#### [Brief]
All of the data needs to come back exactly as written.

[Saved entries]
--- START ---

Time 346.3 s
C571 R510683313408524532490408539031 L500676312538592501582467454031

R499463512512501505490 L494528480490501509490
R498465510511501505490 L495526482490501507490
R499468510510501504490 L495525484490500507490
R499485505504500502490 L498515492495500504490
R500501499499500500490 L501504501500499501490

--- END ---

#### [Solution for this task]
Time 346.3 s
C571 R510683313408524532490408539031 L500676312538592501582467454031

R499463512512501505490 L494528480490501509490
R498465510511501505490 L495526482490501507490
R499468510510501504490 L495525484490500507490
R499485505504500502490 L498515492495500504490
R500501499499500500490 L501504501500499501490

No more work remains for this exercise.